The effects of the pandemic have rather strengthened conventional mass tourism – especially in the segment of Danube cruise tourism, consider some of the participants. This is one further reason why the project “Transdanube Travel Stories” aims at thinking far beyond cruise tourism and develop new offers to discover the Danube from new angles and perspectives. Furthermore, participants think that the tourism sector requires considerable transformation – especially related to sustainability. Developing routes provide the traveller with an easy access option while at the same time offering new approaches and an opportunity for more sustainable practices. In order to achieve more profound change in current practices, the tourism sector cannot be left alone, emphasised the participants. The political level has also a role to play and request from the big players in the tourism industry more sustainable approaches (e. g. limit the number of cruise ships per day). On the other side, customers need to be brought in contact with different cultures and to become open for these kinds of offers. Developing new offers allowing for more immediate contacts like Air BnB-type of accommodation suggest some participants for the Danube tourism.
PART 2 – BEST PRACTICES ROUND TABLE: EXPERIENCE AND ENCOUNTERS
The panel debate between Bernd Loppow (ZEIT-REISEN Programme Manager), Dr. Roland Kastler (Kastler Reisen Owner), Dr.
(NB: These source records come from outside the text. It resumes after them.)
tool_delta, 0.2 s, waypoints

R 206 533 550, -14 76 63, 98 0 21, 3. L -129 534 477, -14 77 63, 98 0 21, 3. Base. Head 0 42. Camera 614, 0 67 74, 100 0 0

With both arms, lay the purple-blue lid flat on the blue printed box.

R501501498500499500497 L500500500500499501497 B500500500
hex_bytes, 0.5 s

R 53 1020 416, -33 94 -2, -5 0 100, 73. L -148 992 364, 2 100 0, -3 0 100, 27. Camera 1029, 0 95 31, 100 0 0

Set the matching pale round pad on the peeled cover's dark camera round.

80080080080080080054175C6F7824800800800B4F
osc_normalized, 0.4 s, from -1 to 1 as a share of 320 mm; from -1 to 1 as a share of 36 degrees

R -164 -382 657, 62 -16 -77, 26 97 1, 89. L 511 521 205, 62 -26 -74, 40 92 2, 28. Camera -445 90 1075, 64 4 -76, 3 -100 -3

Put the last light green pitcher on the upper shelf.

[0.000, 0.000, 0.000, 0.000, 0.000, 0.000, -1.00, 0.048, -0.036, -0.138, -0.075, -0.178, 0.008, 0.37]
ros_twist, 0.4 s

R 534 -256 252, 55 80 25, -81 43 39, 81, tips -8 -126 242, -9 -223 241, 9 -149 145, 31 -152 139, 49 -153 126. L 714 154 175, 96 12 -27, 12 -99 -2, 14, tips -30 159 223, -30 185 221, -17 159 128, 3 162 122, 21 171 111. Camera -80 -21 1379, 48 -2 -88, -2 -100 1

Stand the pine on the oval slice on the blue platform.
Christoph Mülleder (Weltanschauen.at Owner), and Sebastian Frankenberger (Donau Guides Owner) brought together different insight in current sustainable and Danube practices.
Based on the experiences with ZEIT-REISEN offers, Bernd Loppow reports, that especially narratives which generate wider connections meet the special interest of the travelling customers. For many years, a lighthouse offer was the ZEIT-REISEN trip between Hamburg to Shanghai. An offer developed currently under the moto of “Reinventing the Danube” has similar potential as it allows for a discovery trip during 33 days down to the Black Sea. However, the current political developments might make this trip more challenging.
Roland Kastler added on these first reflections his perception of a fundamental ongoing change in travelling which must lead to a stronger focus on consciousness and knowledge-based journeys. For Christoph Mülleder travelling practices and related tourism offers must be harmonised with social and societal objectives. A fair tourism can be valuable for local communities and is able to protect the nature. He perceives this also as an obligation for the richer parts of the world. Travellers from these countries should use their trips also to learn and to take over responsibilities in a broader global context.
Sebastian Frankenberger stresses the fact that the whole tourism eco-system needs to be better taken into account including beyond the sole tourism companies. If travel means meeting people, those interacting with travellers need also to be trained to interact. This requires e. g. training programmes for taxi drivers.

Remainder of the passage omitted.